Configuration Details

Node 1

  • Install Airflow.
  • Configure Airflow to run the Scheduler, Webserver, and Worker components.
  • Adjust the airflow.cfg to set the correct hostname and port for the Webserver.

Node 2

  • Install Airflow.
  • Configure Airflow to run only the Worker component.
  • Ensure the Worker’s configuration references the correct broker URL for communications with the Scheduler and the message queue (e.g., RabbitMQ).

General Configuration

  • Install all necessary dependencies on both nodes, including Python packages, database connectors, and other required libraries.
  • If using a database backend, set up the database instances and configure the connection settings in airflow.cfg.
  • Confirm network settings allow for proper communication between Node 1 and Node 2, focusing on required Airflow ports and any related services (e.g., RabbitMQ).
  • Test the configuration thoroughly to ensure all Airflow components communicate effectively across both nodes.
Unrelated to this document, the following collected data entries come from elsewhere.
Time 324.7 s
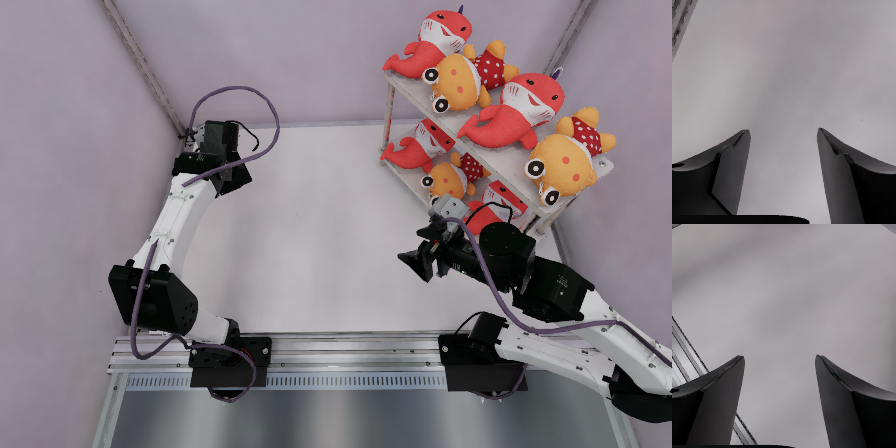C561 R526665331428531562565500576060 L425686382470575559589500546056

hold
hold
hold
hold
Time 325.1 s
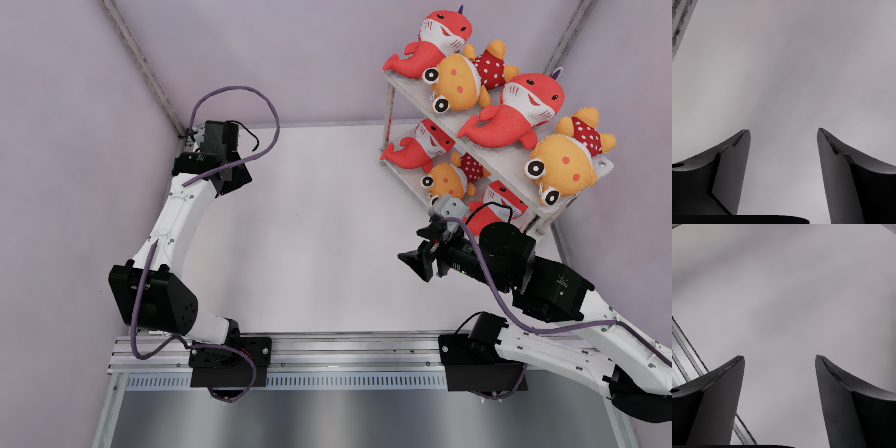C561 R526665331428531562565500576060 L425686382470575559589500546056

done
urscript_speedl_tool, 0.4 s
This setup distributes Airflow components over two nodes, optimizing resource utilization and component management based on your specific infrastructure and needs.

RHEL8 Setup for Node 1

Prerequisites

To establish the necessary development tools and Python packages, ensure the installation of Python packages with versions 3.8 and above. Note that while this documentation employs Python 3.8, Apache Airflow is compatible with Python version 3.8.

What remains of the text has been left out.